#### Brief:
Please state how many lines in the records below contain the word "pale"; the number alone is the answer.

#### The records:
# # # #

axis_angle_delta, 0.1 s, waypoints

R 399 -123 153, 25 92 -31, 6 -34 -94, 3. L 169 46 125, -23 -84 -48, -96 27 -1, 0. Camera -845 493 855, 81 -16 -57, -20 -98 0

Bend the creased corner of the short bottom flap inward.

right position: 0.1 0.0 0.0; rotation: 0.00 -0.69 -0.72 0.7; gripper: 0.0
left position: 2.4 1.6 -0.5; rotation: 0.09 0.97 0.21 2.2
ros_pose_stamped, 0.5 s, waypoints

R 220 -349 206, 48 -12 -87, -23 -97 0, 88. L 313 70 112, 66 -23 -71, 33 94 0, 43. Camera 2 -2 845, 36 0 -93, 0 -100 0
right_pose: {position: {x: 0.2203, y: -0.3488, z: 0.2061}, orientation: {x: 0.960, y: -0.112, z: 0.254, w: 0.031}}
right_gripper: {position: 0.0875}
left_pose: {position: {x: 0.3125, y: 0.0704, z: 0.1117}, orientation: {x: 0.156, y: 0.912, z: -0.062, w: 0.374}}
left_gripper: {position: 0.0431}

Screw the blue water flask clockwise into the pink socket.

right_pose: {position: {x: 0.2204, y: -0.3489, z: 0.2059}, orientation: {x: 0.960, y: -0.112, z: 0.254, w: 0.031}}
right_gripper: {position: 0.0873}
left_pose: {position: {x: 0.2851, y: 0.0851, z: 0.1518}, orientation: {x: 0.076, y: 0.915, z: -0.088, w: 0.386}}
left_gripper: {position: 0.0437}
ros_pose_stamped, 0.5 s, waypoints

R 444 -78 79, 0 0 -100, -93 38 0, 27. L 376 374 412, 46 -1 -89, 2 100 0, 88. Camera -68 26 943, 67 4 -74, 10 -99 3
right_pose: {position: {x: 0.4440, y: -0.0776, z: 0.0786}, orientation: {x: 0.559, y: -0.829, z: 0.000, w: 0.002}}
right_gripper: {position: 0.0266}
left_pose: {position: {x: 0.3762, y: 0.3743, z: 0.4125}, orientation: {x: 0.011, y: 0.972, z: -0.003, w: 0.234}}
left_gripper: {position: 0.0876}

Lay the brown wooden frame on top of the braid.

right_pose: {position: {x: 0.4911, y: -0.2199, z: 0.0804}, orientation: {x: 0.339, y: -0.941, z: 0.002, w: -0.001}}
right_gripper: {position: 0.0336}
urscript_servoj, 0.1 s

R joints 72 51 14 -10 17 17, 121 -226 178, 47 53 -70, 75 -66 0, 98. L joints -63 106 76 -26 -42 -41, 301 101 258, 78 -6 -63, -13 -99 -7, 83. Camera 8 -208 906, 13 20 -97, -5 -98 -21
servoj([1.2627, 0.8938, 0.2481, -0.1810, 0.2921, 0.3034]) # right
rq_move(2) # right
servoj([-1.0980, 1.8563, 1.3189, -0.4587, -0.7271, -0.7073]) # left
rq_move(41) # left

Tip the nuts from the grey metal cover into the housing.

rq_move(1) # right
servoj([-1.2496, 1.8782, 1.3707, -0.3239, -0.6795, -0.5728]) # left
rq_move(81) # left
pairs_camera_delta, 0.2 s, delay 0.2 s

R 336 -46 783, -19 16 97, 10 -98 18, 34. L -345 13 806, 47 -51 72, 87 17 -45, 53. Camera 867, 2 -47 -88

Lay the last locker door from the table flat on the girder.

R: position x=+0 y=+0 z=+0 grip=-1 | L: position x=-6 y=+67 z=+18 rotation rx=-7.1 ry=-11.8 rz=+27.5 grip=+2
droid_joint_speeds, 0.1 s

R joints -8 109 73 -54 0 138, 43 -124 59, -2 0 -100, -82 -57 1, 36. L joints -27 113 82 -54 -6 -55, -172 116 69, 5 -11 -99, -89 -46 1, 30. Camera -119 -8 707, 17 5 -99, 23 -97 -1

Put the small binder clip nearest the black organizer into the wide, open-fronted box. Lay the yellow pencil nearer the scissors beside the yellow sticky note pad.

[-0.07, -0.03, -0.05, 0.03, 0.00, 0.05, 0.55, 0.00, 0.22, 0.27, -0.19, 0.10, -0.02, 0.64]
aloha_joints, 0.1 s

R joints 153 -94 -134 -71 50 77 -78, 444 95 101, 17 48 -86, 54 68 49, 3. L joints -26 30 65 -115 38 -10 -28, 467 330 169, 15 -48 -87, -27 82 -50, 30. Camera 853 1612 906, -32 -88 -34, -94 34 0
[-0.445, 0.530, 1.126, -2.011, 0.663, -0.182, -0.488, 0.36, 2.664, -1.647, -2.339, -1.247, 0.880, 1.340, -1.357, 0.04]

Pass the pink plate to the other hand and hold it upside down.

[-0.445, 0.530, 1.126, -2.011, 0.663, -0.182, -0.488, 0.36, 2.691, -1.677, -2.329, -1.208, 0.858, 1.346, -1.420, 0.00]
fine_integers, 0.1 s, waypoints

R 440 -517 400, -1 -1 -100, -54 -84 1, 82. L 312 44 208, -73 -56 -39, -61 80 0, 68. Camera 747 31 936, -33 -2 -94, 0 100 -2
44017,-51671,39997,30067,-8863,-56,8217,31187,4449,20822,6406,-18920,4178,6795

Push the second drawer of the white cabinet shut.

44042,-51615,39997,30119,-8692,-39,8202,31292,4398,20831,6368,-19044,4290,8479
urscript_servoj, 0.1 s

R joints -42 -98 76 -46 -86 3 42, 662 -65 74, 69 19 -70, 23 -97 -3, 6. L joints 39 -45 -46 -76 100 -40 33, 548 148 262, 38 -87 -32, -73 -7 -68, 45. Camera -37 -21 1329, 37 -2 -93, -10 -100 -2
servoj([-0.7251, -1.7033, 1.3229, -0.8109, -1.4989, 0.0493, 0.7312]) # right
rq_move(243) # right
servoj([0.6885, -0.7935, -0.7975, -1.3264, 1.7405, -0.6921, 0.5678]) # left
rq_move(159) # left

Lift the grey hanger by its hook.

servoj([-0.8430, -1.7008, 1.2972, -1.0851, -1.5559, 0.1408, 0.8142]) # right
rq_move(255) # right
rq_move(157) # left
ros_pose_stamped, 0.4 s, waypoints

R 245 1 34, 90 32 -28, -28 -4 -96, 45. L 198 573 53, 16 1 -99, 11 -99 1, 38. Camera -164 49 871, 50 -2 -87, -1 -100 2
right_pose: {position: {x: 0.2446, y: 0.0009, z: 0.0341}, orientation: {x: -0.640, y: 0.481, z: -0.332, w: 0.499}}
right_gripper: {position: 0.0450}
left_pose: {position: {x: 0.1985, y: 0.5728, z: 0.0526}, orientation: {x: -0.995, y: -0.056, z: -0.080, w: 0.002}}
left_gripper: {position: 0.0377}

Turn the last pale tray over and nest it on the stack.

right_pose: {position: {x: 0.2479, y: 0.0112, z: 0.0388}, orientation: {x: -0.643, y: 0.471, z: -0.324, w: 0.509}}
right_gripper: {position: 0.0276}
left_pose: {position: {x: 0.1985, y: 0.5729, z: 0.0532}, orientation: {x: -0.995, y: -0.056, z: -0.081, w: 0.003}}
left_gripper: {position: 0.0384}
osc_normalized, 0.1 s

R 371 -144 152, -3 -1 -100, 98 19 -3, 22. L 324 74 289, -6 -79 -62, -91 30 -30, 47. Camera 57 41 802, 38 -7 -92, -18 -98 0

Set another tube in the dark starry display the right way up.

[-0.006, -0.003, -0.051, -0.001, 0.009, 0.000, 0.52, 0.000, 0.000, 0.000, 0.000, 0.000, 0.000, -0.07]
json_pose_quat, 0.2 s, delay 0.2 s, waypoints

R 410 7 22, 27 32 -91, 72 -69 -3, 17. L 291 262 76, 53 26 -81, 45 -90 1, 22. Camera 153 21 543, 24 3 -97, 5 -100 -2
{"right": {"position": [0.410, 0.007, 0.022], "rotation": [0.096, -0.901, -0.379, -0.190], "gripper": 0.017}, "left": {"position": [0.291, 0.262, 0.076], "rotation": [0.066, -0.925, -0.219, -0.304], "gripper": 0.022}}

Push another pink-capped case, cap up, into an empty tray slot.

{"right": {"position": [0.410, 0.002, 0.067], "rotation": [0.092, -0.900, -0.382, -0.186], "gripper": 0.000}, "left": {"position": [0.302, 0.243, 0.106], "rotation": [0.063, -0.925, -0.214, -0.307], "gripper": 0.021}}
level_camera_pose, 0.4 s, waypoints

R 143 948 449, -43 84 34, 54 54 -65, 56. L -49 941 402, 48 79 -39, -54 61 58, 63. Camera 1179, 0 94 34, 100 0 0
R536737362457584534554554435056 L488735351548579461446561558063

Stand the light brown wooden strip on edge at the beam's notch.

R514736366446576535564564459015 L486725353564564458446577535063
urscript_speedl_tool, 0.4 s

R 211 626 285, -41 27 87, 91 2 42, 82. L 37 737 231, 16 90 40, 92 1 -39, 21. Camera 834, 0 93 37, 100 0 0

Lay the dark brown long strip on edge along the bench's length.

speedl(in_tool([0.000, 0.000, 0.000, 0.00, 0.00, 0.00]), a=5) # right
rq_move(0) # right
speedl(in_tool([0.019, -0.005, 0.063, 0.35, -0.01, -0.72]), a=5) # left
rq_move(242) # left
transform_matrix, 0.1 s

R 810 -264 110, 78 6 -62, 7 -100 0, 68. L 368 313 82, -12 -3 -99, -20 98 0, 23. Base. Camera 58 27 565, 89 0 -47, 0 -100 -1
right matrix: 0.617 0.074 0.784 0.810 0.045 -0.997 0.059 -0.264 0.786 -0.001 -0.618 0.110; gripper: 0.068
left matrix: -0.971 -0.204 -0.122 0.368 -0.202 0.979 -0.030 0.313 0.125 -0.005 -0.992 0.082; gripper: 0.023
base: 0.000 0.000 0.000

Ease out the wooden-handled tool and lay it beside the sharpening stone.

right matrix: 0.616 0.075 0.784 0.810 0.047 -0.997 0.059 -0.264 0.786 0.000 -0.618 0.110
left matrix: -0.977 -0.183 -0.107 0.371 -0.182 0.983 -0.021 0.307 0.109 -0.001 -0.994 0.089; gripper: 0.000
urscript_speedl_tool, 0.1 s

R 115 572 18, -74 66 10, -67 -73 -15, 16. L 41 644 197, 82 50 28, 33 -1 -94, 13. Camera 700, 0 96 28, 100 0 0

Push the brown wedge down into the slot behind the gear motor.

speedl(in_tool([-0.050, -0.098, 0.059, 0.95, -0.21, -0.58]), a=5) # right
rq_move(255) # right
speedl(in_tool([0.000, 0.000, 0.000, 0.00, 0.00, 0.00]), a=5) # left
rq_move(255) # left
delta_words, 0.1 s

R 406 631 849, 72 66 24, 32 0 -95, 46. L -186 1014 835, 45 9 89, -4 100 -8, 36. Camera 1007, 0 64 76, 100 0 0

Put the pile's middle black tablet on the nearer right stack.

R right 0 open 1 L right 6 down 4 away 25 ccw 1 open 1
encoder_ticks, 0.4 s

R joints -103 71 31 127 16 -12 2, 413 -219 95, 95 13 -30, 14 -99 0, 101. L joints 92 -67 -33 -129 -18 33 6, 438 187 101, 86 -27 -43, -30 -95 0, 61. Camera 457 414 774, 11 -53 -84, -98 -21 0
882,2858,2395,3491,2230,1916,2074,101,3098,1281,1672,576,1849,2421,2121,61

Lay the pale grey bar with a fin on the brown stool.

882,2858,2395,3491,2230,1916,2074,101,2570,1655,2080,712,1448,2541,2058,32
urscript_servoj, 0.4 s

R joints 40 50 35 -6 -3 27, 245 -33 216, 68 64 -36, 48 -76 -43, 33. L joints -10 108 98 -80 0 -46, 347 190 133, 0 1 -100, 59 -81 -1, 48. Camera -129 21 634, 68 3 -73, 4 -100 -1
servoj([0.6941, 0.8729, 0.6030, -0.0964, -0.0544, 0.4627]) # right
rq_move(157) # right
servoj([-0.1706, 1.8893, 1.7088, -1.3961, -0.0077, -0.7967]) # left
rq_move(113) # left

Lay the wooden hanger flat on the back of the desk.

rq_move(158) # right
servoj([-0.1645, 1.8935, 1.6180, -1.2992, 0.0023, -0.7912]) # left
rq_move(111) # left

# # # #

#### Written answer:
2